Le gustaba el aire fresco de la mañana. No era la única en la calle, pero existía una quietud que pronto sería sustituida por un barullo inmundo. Debía proponerse salir a caminar más temprano, a esta hora justo, antes de que la ciudad despertara y pareciera aún aquel México mítico, transparente, que habitaron Diego y Frida, cuando todavía se veían los volcanes. Caminó hacía los taxis naranjas enfilados en la orilla del parque. Al verla, un conductor rompió el círculo donde conversaban todos, apagó su cigarro y abrió la puerta del auto.

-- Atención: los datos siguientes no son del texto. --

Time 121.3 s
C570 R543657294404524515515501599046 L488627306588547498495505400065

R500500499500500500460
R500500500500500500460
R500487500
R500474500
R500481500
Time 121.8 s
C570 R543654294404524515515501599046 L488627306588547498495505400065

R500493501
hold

—Al aeropuerto de Toluca, por favor. —Son cuatrocientos pesos, seño. —¡Cuatrocientos! Pero si al otro aeropuerto son ciento cincuenta. —Si quiere la dejo en el camión. —¿Qué camión? —Sale uno de Santa Fe que va al aeropuerto cada quince minutos. —¿Y eso cuánto cuesta? —No sé, seño, pero yo le cobro sólo doscientos para ir a Santa Fe. Adriana echó un último vistazo a la avenida México con esperanza de encontrar un taxi verde que la llevara por cien pesos hasta el fin del mundo.

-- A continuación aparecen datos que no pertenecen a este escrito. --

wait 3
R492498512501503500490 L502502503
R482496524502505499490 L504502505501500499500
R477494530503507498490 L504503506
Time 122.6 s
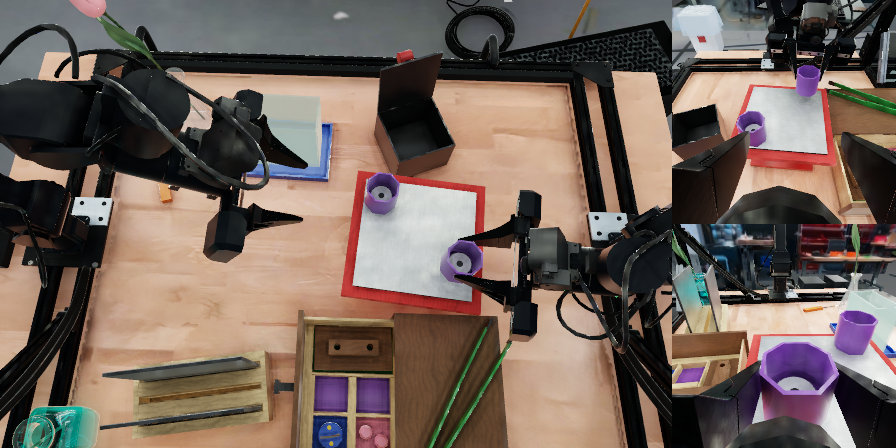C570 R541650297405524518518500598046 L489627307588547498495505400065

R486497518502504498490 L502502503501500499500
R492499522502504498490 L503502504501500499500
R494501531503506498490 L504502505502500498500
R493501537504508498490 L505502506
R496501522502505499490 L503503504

Trató de recordar el nombre de una artista que hizo eso, se fue en un ecotaxi hasta Tijuana tomando fotos y grabando video de todo el recorrido.
—Está bien. Lléveme.
Eso le pasaba por tratar de encontrar siempre el vuelo más barato, aunque su mamá le había dicho que le invitaba el boleto y a ella le estuviera yendo bien.
Adriana comprobó que el taxi tomaba una ruta conocida y, una vez segura del trayecto, dejó de preocuparse.
El taxi atravesaba las Lomas por avenida Reforma rumbo a Santa Fe. Comenzaba el tráfico. Ver las casas de los ricos le hizo recordar a su mamá.
A los cinco años, cuando la dibujó por primera vez, había ya dejado de pintar con colores y se interesaba por el lápiz. Tenía una libreta de cartulinas blancas que le compraba el primer domingo de cada mes. Años antes su mamá había entendido que debía racionarle el papel a la niña, pues era un hábito que, sin ser caro, podía aproximarse a un lujo si le permitía usarlo sin medida. Le compraba en cambio grandes rollos de papel revolución que conseguía en La Merced por tres pesos. Para entonces ya se había habituado a hacer estudios sobre el papel revolución, y luego pasar sus dibujos más trabajados a la cartulina. El dibujo mostraba a su mamá de pie, con los pies descalzos, cinco dedos en cada pie a los que no había logrado dar perspectiva y entonces parecían superpuestos, como si se observaran desde arriba. El vestido de su mamá también estaba muy trabajado, meticulosa- mente delineado y rellenado con lápiz de palo celeste —el único color en todo el dibujo—, con un delantal. El delantal tenía pliegues bien organizados en la cintura. Trató de darle dimensión al rostro y dibujó un óvalo algo exagerado. Ya pintaba ojos en forma de almendra, pupilas con iris, cejas y pestañas. Recordaba la importancia que tenía para ella en ese entonces no dejar fuera ningún elemento. El dibujo tenía orejas, aretes, el pelo de su madre en una coleta con dos pasadores, como lo usaba con frecuencia.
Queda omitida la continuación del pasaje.